松本のカフェ マトカで行われた古本市で買い求めた。本の天の変色が他の部分より進んでいることから長い間きちんと書棚に並べられていたと思われる。どんな人が所有していたのだろう・・・。
『龍宮』川上弘美/文春文庫
先日の日帰り東京に持っていった本。都内を移動する地下鉄と帰りの「あずさ」で読んだ。昔蛸だったと称する男の自慢話。海から出てきて人間と交わった「生き物」。ほんとうはここにはいないもの、別の世界から訪れたものとの交情。
『此処 彼処』川上弘美/新潮文庫
「私の場所」の想い出を綴ったエッセイ集。
『「想定外」の罠 大震災と原発』柳田邦男/文藝春秋
柳田氏はこの本の中でもヒューマンエラー、まさかと思うような人間のミスがシステム(航空機も複雑なシステムだ)全体を破局に陥れるような大事故を招くことを指摘している。
9月6日に那覇から羽田に向かっていた全日空機が浜松市沖で一時背面飛行をしていた、と報ずる新聞記事を読んで、柳田氏が指摘していたヒューマンエラーのことを思い出した。

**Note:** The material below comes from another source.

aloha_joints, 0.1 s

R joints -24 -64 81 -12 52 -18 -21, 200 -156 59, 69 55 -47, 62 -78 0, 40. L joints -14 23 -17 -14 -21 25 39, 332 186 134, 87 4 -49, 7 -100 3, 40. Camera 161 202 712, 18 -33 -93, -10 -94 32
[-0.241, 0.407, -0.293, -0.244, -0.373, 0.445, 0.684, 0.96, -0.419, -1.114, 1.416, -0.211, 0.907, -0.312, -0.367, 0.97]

副操縦士が操縦室のドアの解錠スイッチ操作するところを、間違えて方向舵の調整スイッチを操作したために機体が大きく傾き、一時ほぼ背面状態になったのだという。ふたつのスイッチは十数センチ離れていると記事にある。が、この配置が「ヒューマンエラー」を誘発したと言えるのかもしれない。ふたつのスイッチは十数センチしか離れていなかった、こう捉える方が認識としては正しいのではないか。

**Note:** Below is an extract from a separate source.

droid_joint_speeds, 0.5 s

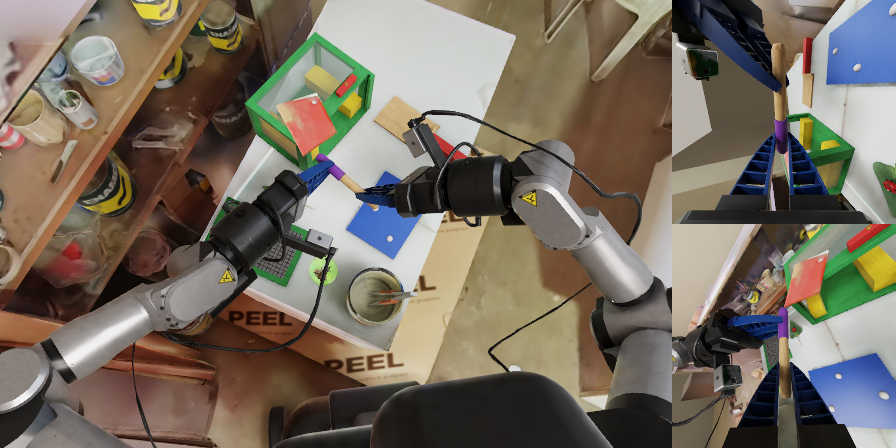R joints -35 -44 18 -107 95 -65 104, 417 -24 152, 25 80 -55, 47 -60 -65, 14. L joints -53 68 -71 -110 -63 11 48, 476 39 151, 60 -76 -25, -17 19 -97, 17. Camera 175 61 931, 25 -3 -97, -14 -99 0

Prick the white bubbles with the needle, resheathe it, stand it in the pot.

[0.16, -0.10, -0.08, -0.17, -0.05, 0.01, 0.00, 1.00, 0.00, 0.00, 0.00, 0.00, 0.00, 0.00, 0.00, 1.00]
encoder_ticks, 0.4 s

人は時にミスをする、間違える、誤った操作をする。このことを前提とした設計、そこには想定範囲をより広げる設計者の優れた想像力とそれをどこまで設計に反映させるかということに関する優れた判断力が必要、ということだろう。
9月29日付信濃毎日新聞朝刊の記事
さて、10月はどんな本と出会うことができるだろう・・・。